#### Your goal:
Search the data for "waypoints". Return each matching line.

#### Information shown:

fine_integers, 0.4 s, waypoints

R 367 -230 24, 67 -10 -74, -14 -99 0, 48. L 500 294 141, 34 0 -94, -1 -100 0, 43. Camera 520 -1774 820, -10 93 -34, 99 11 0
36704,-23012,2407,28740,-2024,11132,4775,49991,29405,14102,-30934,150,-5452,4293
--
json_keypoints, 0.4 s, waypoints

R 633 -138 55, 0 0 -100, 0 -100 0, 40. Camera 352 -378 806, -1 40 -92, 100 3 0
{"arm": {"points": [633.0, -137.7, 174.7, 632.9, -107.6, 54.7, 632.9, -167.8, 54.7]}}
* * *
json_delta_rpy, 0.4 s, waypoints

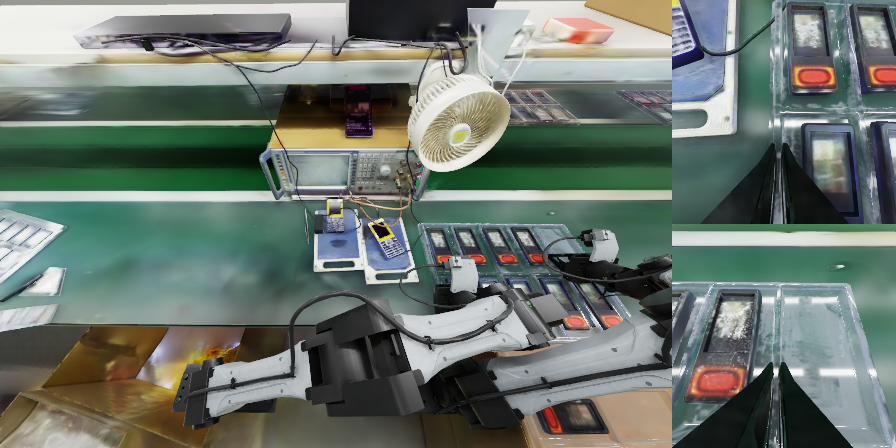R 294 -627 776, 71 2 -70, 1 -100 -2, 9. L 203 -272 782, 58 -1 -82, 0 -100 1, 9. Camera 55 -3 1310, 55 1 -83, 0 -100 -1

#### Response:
fine_integers, 0.4 s, waypoints
json_keypoints, 0.4 s, waypoints
json_delta_rpy, 0.4 s, waypoints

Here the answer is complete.